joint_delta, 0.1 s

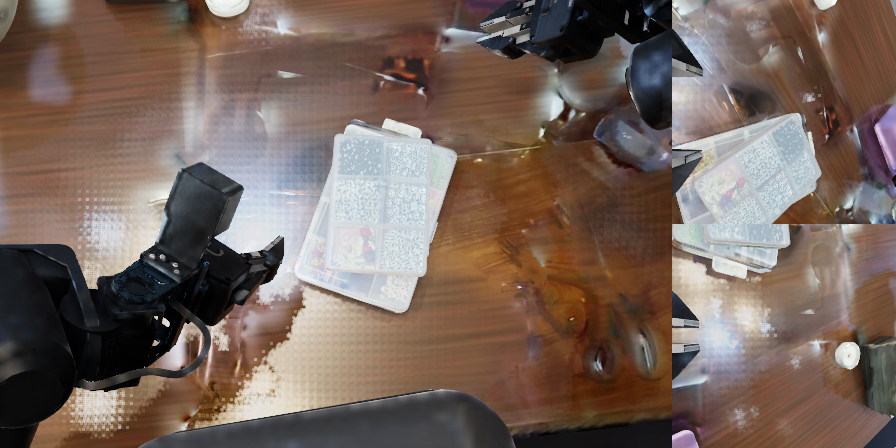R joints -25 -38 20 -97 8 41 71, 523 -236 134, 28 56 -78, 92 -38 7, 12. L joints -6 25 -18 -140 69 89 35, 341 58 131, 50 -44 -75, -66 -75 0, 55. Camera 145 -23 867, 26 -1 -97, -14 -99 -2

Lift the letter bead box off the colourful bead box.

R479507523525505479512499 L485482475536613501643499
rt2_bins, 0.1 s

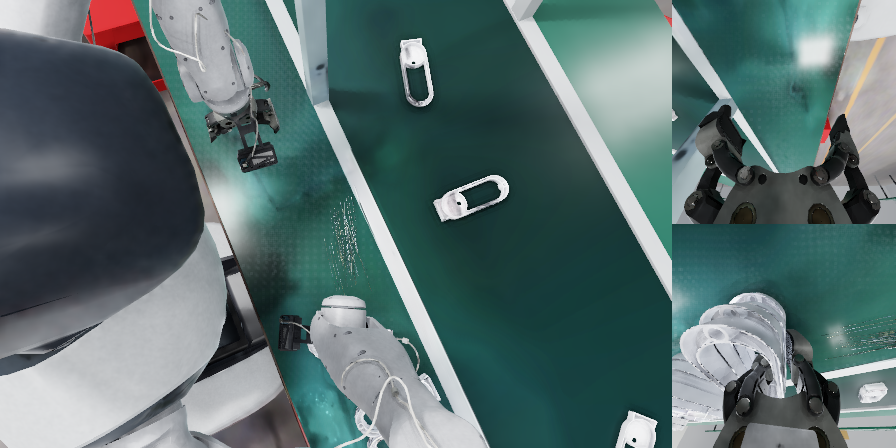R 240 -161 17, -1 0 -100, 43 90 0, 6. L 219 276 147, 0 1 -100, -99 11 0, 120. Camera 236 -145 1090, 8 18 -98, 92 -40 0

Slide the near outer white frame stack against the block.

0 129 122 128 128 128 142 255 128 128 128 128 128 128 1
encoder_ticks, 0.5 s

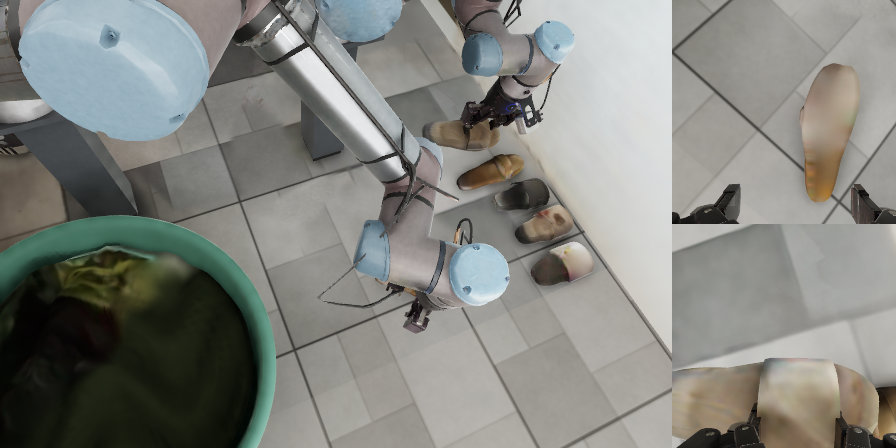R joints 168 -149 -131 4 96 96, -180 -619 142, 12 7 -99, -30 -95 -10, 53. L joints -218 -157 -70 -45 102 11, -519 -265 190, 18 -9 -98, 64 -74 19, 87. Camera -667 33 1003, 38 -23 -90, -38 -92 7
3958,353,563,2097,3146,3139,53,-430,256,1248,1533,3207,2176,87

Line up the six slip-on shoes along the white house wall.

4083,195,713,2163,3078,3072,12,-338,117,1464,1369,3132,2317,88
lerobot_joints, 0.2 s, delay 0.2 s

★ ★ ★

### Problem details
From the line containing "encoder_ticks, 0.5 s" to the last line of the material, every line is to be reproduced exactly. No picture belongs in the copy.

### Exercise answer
encoder_ticks, 0.5 s

R joints 168 -149 -131 4 96 96, -180 -619 142, 12 7 -99, -30 -95 -10, 53. L joints -218 -157 -70 -45 102 11, -519 -265 190, 18 -9 -98, 64 -74 19, 87. Camera -667 33 1003, 38 -23 -90, -38 -92 7
3958,353,563,2097,3146,3139,53,-430,256,1248,1533,3207,2176,87

Line up the six slip-on shoes along the white house wall.

4083,195,713,2163,3078,3072,12,-338,117,1464,1369,3132,2317,88
lerobot_joints, 0.2 s, delay 0.2 s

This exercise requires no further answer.